Nearly half of US businesses say that the opioid epidemic is affecting their offices and work sites, a new study suggests.
Nearly one in three Americans knows someone struggling with an opioid addiction. That person might be a friend, a family member, or a co-worker.
The addiction crisis is not isolated to the shadows and most vulnerable populations in the US. It is widespread and increasingly affecting homes and workplaces alike.
A survey by The Hartford, an insurance company, found that in addition to the half of companies not already feeling the effects of opioid addiction another third expect that they will in the future.
Half of HR personnel say that opioid addiction affects the workers they interact with – but only a quarter know how to spot the warning signs or how to help struggling co-workers
And companies are already bracing for the financial impact that two-thirds of HR professionals believe opioid addiction is having or will have on their businesses.
Last year, 72,000 people died of drug overdoses, driven by jaw-dropping rates of opioid misuse.
Prior to 2017, 2016 held the record for the highest number of fatal drug overdose (64,000).
That year, 217 people died of overdoses on on the job – a one-third increase over the previous year.
Given the findings of The Hartford’s survey of more than 2,500 workers, companies are much aware of this issue, but employees and human resources professionals are unsure how to identify people struggling with addiction, much less how to help them.
Of the 2,000 workers, just 18 percent felt confident that they would recognize the signs of opioid addiction.
Human resources professionals felt a little more confident, with one quarter responding that they would know addiction if they saw it.
But, overall, under 20 percent of both groups felt capable of reducing opioid addiction risks for themselves and their colleagues.
If simply being concerned for the well-being of their employees isn’t enough, the National Safety Council (NSC) provides some financial motivations for employers to reduce these risks, as well as tips for how to accomplish this.

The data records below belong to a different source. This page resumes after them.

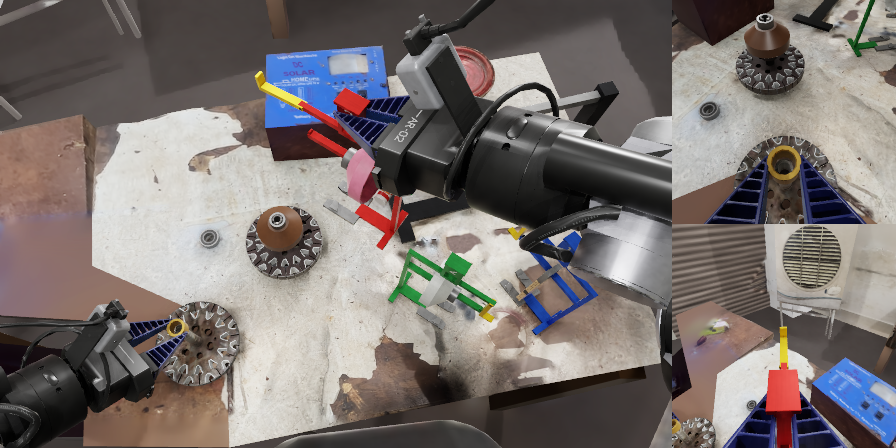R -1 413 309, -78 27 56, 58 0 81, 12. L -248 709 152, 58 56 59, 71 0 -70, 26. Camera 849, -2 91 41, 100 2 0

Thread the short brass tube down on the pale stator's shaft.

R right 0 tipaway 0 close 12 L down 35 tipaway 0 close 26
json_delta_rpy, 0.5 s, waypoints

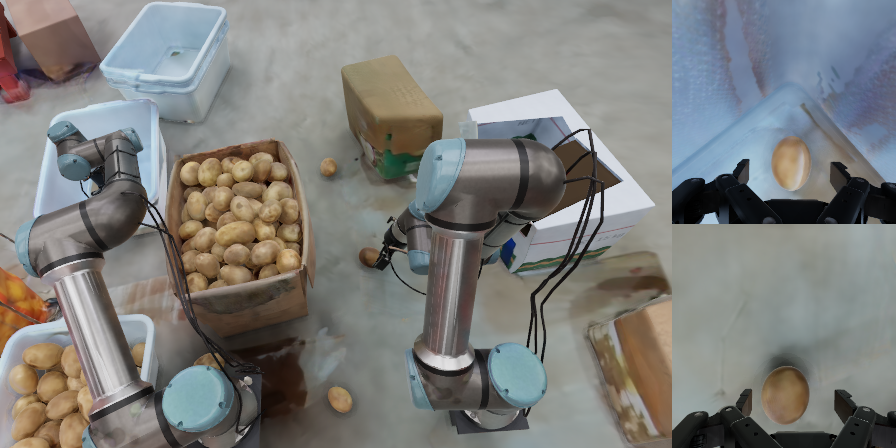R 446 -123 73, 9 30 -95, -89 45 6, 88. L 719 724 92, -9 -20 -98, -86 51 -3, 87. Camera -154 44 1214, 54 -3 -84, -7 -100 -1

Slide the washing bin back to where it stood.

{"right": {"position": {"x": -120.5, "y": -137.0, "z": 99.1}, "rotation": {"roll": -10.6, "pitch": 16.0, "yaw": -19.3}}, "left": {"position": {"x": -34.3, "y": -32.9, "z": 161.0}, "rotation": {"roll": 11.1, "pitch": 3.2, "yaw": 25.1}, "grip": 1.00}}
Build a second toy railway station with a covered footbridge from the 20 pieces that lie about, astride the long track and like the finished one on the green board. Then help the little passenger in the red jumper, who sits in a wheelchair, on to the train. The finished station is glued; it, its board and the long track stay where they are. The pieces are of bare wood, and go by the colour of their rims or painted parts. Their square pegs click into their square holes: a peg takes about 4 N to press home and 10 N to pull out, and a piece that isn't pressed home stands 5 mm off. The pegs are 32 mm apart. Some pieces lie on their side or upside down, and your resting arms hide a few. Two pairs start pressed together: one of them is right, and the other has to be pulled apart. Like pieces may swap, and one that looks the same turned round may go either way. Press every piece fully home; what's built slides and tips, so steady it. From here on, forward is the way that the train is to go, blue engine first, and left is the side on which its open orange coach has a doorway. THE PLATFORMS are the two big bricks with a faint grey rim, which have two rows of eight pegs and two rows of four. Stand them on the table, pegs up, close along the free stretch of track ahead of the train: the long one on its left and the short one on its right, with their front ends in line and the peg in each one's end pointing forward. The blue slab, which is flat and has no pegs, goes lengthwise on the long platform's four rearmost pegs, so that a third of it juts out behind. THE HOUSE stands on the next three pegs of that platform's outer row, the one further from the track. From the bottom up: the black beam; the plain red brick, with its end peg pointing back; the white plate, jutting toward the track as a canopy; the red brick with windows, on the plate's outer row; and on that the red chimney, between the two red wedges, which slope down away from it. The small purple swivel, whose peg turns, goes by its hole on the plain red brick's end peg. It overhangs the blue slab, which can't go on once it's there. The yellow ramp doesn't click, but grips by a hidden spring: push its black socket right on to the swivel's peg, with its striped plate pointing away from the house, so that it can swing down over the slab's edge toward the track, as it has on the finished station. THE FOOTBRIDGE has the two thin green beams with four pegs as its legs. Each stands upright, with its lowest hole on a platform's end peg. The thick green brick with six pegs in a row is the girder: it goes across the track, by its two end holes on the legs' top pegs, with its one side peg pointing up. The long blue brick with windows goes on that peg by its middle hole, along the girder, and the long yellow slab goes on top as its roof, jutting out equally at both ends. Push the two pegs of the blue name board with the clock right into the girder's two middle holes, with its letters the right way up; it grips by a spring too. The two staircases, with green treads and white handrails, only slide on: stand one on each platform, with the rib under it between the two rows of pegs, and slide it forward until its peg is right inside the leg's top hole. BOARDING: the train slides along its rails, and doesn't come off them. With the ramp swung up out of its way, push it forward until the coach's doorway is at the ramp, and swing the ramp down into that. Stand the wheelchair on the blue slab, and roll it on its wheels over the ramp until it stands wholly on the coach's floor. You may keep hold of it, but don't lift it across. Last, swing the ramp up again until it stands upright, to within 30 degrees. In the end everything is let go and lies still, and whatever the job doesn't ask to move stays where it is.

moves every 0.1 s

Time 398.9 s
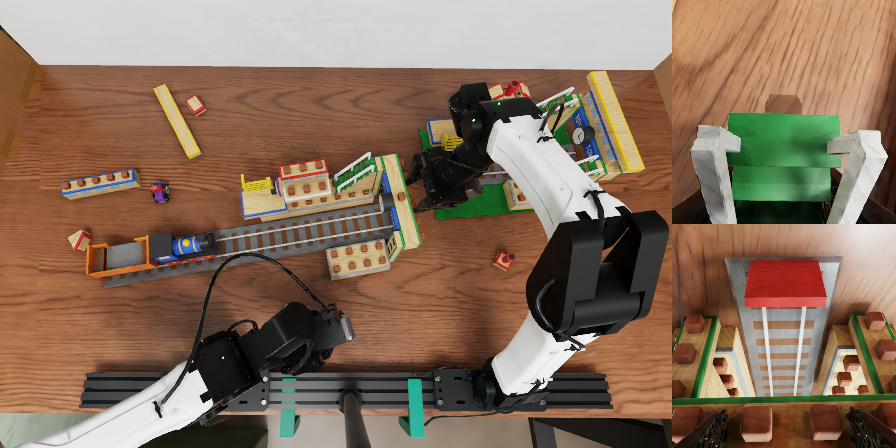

In total, the opioid epidemic is estimated to cost the US economy some $40 billion a year (that’s not including the cost of other addictions).
And the NSC says that employers have to spend three times more on healthcare costs for employees with substance abuse disorders than they do on other employees.
Cutting these costs – and protecting the health of their employees requires both preventative and reactive measures. The NSC urges employers to maintain strong policies against drug use, screen for opioids specifically and train employees to recognize warning signs that someone may be misusing or at risk for misusing opioids.
‘A lot of this is just being close to someone, so you can recognize changes in behavior or relationships or missing more work, or longer unexplained breaks,’ says Shannon Hartley, chief marketing officer at Shatterproof, an addiction advocacy group that is partnering with The Hartford to help educate employees.
On the other hand, ‘we don’t want to create a culture where colleagues are trying to diagnose one another.’
Instead, employees should be taught to encourage their co-workers – gently and non-judgmentally to seek help.
We don’t want to create a culture where colleagues are trying to diagnose one another
Shannon Hartley, chief marketing officer, Shatter Proof advocacy
Employers, in turn, need to be sure that they work closely with healthcare providers to establish plans for their workers that give equal coverage to mental health and misuse issues as they do to other diseases.
And not only equal monetary coverage, but in terms of the type and duration of treatment.
Employers need to make sure they provide ‘benefits that really support the chronic nature of disease, helping patients not only through not only acute addiction but through recovery support, behavioral support and medications,’ said Hartley.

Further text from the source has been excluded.